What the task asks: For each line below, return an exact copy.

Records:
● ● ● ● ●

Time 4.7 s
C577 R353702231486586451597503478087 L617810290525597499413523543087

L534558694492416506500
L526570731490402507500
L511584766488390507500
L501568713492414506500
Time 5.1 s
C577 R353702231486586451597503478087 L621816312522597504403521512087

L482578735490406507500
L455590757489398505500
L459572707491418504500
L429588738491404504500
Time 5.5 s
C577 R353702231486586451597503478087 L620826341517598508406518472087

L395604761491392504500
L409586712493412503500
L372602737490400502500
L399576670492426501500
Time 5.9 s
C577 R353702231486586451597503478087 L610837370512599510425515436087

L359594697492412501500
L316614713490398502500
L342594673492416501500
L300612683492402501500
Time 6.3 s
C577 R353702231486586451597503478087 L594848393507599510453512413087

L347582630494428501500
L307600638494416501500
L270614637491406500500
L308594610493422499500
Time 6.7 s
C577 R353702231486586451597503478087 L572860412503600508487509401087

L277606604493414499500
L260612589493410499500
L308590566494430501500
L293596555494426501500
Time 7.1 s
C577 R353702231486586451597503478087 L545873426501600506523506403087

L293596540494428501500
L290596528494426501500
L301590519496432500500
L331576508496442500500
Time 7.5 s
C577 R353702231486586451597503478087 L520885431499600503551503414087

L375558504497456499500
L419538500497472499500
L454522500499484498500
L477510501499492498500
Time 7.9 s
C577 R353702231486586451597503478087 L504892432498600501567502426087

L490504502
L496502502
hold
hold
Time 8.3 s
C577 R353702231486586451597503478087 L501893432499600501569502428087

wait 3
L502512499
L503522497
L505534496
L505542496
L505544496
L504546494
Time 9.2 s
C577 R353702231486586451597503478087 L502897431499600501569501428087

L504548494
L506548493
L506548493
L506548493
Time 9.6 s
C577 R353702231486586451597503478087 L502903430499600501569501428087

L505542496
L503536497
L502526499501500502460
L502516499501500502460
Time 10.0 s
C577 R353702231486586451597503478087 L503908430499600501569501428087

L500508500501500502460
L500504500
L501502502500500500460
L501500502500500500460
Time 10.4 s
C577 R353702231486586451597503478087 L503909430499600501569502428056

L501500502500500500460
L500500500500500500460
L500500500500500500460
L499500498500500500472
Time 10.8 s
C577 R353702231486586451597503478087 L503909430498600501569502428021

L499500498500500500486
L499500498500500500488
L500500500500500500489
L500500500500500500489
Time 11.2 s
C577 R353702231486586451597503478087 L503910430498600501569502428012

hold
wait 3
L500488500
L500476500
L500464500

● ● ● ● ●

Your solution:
Time 4.7 s
C577 R353702231486586451597503478087 L617810290525597499413523543087

L534558694492416506500
L526570731490402507500
L511584766488390507500
L501568713492414506500
Time 5.1 s
C577 R353702231486586451597503478087 L621816312522597504403521512087

L482578735490406507500
L455590757489398505500
L459572707491418504500
L429588738491404504500
Time 5.5 s
C577 R353702231486586451597503478087 L620826341517598508406518472087

L395604761491392504500
L409586712493412503500
L372602737490400502500
L399576670492426501500
Time 5.9 s
C577 R353702231486586451597503478087 L610837370512599510425515436087

L359594697492412501500
L316614713490398502500
L342594673492416501500
L300612683492402501500
Time 6.3 s
C577 R353702231486586451597503478087 L594848393507599510453512413087

L347582630494428501500
L307600638494416501500
L270614637491406500500
L308594610493422499500
Time 6.7 s
C577 R353702231486586451597503478087 L572860412503600508487509401087

L277606604493414499500
L260612589493410499500
L308590566494430501500
L293596555494426501500
Time 7.1 s
C577 R353702231486586451597503478087 L545873426501600506523506403087

L293596540494428501500
L290596528494426501500
L301590519496432500500
L331576508496442500500
Time 7.5 s
C577 R353702231486586451597503478087 L520885431499600503551503414087

L375558504497456499500
L419538500497472499500
L454522500499484498500
L477510501499492498500
Time 7.9 s
C577 R353702231486586451597503478087 L504892432498600501567502426087

L490504502
L496502502
hold
hold
Time 8.3 s
C577 R353702231486586451597503478087 L501893432499600501569502428087

wait 3
L502512499
L503522497
L505534496
L505542496
L505544496
L504546494
Time 9.2 s
C577 R353702231486586451597503478087 L502897431499600501569501428087

L504548494
L506548493
L506548493
L506548493
Time 9.6 s
C577 R353702231486586451597503478087 L502903430499600501569501428087

L505542496
L503536497
L502526499501500502460
L502516499501500502460
Time 10.0 s
C577 R353702231486586451597503478087 L503908430499600501569501428087

L500508500501500502460
L500504500
L501502502500500500460
L501500502500500500460
Time 10.4 s
C577 R353702231486586451597503478087 L503909430499600501569502428056

L501500502500500500460
L500500500500500500460
L500500500500500500460
L499500498500500500472
Time 10.8 s
C577 R353702231486586451597503478087 L503909430498600501569502428021

L499500498500500500486
L499500498500500500488
L500500500500500500489
L500500500500500500489
Time 11.2 s
C577 R353702231486586451597503478087 L503910430498600501569502428012

hold
wait 3
L500488500
L500476500
L500464500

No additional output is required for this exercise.